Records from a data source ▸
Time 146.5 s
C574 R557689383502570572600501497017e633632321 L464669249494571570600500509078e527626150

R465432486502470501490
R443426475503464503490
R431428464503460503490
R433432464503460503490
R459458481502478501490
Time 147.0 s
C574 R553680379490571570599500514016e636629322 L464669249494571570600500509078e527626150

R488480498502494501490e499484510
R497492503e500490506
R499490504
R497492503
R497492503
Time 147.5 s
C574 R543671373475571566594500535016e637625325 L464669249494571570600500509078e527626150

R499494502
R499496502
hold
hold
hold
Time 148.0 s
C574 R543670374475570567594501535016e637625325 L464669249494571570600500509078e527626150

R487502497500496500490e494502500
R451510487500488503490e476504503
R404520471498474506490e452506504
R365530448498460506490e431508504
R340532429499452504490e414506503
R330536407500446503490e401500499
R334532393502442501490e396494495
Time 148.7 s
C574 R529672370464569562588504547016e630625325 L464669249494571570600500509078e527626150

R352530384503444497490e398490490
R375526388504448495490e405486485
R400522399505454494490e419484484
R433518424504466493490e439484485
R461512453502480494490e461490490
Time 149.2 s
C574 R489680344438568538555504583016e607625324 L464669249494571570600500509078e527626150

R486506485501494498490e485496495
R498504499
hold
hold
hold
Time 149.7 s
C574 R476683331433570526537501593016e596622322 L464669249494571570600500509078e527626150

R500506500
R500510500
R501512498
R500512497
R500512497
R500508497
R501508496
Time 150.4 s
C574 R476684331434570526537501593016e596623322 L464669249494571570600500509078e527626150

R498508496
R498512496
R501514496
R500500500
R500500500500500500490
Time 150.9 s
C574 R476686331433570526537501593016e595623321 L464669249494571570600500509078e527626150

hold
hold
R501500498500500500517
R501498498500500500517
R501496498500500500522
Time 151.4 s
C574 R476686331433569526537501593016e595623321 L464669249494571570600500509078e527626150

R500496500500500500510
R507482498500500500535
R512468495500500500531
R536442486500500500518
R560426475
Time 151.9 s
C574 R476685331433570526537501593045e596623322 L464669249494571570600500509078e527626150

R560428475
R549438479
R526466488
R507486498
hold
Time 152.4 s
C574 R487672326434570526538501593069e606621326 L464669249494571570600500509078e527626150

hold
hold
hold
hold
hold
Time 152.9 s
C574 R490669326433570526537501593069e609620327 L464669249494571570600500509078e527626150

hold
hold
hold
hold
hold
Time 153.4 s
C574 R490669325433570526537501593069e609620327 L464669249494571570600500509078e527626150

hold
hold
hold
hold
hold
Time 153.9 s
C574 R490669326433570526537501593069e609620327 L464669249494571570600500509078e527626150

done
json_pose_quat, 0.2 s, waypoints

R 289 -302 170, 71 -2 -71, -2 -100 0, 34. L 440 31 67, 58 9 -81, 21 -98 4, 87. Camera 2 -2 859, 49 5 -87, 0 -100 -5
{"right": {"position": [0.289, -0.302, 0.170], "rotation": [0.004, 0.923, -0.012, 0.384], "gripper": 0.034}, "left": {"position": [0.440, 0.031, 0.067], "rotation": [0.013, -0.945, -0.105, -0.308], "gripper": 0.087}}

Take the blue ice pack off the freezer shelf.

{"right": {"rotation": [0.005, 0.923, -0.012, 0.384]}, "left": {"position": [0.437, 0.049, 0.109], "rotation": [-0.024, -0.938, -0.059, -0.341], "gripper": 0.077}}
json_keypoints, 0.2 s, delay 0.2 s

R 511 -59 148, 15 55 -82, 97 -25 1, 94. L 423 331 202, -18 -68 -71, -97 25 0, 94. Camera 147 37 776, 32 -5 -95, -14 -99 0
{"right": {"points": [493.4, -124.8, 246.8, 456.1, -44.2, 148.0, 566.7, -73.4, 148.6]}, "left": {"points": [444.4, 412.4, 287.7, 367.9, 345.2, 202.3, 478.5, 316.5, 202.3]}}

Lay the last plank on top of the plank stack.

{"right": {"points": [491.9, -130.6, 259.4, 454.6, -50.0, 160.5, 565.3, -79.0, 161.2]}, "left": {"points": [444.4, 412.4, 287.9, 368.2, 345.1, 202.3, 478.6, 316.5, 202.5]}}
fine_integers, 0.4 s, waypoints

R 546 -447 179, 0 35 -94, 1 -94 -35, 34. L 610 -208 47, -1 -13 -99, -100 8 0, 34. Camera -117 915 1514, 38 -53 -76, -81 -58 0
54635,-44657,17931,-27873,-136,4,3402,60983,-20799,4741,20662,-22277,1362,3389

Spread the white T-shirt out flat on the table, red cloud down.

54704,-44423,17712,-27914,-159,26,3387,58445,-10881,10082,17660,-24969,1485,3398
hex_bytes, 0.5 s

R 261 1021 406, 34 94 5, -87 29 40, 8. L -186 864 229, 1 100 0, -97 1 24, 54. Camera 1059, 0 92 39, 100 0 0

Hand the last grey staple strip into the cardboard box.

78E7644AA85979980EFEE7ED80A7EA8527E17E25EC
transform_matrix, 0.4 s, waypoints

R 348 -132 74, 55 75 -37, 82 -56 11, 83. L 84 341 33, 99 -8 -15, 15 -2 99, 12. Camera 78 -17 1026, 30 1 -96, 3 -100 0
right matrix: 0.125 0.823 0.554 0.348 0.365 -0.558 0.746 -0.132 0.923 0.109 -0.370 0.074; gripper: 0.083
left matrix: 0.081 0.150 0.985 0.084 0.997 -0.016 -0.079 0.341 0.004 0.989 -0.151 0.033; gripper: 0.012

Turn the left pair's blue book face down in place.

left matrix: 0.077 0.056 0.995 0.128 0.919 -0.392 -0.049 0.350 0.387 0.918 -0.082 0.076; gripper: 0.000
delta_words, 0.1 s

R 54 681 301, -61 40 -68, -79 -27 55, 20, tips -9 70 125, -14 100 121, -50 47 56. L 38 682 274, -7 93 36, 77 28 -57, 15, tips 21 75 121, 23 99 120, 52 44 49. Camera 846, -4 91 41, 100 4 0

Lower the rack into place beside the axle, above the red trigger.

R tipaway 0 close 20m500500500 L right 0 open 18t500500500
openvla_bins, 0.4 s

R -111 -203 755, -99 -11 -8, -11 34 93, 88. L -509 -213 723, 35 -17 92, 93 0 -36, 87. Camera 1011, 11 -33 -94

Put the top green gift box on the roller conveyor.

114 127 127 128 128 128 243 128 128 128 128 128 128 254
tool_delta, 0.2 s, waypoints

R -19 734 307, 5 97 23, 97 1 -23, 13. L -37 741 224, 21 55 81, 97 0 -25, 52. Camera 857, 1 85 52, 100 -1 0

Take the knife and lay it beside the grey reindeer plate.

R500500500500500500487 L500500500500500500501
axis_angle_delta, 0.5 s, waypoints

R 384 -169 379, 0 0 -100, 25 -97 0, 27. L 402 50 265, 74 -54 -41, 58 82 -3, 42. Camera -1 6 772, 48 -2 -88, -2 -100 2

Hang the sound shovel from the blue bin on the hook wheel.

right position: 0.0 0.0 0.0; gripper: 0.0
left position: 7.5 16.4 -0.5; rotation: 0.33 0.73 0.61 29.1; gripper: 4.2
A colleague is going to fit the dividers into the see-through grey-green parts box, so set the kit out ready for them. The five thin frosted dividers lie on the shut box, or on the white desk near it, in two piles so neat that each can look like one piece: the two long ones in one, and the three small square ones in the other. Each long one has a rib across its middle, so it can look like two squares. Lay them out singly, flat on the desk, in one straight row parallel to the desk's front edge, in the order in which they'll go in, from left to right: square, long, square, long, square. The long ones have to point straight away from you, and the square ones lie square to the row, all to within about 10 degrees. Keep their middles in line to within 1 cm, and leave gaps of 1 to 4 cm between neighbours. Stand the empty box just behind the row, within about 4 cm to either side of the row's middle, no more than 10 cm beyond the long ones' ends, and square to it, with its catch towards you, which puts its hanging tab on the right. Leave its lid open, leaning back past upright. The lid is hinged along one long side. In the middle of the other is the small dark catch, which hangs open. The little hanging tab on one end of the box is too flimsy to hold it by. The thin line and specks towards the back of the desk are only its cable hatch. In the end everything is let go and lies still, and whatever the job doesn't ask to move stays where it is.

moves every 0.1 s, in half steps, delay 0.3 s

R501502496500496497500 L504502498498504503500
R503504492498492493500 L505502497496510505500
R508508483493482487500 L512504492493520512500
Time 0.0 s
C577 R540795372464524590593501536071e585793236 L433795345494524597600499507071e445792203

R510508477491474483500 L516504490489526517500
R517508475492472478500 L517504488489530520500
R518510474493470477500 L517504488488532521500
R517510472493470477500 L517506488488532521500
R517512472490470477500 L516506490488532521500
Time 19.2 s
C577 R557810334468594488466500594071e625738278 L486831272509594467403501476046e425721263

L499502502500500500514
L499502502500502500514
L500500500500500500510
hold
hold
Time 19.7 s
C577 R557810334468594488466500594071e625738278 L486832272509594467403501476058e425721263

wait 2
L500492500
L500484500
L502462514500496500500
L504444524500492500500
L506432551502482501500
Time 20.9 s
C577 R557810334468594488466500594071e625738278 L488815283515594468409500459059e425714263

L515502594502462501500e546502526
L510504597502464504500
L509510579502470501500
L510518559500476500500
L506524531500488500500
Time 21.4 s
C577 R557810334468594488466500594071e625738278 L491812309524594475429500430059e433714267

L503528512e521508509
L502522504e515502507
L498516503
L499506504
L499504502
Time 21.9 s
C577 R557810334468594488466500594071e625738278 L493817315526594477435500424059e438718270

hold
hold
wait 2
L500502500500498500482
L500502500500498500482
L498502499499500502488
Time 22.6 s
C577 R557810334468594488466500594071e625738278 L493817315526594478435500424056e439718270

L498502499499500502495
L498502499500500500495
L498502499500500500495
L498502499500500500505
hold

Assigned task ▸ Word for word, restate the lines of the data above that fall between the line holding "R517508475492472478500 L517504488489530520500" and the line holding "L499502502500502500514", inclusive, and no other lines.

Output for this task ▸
R517508475492472478500 L517504488489530520500
R518510474493470477500 L517504488488532521500
R517510472493470477500 L517506488488532521500
R517512472490470477500 L516506490488532521500
Time 19.2 s
C577 R557810334468594488466500594071e625738278 L486831272509594467403501476046e425721263

L499502502500500500514
L499502502500502500514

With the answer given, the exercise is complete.